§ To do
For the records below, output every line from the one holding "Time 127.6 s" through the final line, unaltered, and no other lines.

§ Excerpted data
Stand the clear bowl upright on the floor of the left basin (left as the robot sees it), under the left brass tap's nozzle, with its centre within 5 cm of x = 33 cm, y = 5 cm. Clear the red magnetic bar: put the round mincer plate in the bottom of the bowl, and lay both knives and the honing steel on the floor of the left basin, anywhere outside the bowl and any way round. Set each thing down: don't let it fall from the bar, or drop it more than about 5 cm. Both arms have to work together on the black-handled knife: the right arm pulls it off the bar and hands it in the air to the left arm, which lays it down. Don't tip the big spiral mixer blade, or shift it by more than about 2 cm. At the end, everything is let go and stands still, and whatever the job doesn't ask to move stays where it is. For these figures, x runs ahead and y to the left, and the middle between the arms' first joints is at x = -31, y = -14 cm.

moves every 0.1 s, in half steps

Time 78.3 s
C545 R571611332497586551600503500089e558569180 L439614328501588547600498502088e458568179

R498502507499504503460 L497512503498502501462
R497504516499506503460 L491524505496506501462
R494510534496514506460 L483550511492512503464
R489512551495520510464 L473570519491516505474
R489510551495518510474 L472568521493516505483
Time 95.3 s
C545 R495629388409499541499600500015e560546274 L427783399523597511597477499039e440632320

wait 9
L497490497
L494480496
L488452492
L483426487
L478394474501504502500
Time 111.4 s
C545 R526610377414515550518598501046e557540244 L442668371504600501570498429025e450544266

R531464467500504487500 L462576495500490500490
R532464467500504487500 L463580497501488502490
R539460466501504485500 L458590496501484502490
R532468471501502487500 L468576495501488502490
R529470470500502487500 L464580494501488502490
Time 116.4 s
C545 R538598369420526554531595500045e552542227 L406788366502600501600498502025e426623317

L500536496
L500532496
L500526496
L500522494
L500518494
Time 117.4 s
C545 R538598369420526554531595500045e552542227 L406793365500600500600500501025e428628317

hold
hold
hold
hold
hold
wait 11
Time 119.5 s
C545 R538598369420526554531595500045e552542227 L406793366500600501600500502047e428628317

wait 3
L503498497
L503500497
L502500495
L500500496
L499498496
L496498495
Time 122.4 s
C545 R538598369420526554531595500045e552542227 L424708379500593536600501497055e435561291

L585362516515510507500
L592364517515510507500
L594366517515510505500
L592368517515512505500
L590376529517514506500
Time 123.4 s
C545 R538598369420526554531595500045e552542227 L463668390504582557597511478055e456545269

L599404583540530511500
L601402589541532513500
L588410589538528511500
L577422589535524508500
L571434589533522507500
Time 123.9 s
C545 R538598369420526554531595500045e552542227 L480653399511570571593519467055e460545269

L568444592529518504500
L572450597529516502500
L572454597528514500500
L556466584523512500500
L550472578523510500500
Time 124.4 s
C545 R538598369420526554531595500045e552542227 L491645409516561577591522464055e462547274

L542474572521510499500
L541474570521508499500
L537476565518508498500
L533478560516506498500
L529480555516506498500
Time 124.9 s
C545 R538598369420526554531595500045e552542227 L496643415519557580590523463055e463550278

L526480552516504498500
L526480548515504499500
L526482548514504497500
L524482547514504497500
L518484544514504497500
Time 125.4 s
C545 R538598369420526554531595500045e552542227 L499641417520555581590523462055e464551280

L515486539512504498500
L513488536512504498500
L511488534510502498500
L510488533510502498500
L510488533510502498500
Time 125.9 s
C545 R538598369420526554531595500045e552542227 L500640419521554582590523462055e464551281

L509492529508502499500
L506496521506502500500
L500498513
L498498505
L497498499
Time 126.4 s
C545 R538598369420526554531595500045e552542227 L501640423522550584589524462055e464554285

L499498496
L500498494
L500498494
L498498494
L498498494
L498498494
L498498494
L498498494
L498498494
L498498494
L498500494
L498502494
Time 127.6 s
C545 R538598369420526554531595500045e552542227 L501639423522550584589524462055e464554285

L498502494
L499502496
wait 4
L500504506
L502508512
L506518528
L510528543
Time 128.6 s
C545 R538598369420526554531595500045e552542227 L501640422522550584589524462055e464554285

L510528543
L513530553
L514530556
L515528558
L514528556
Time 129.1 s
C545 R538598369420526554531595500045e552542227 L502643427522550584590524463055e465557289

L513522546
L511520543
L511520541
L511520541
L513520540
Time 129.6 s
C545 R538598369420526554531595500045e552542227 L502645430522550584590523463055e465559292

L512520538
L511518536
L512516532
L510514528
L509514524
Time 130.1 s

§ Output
Time 127.6 s
C545 R538598369420526554531595500045e552542227 L501639423522550584589524462055e464554285

L498502494
L499502496
wait 4
L500504506
L502508512
L506518528
L510528543
Time 128.6 s
C545 R538598369420526554531595500045e552542227 L501640422522550584589524462055e464554285

L510528543
L513530553
L514530556
L515528558
L514528556
Time 129.1 s
C545 R538598369420526554531595500045e552542227 L502643427522550584590524463055e465557289

L513522546
L511520543
L511520541
L511520541
L513520540
Time 129.6 s
C545 R538598369420526554531595500045e552542227 L502645430522550584590523463055e465559292

L512520538
L511518536
L512516532
L510514528
L509514524
Time 130.1 s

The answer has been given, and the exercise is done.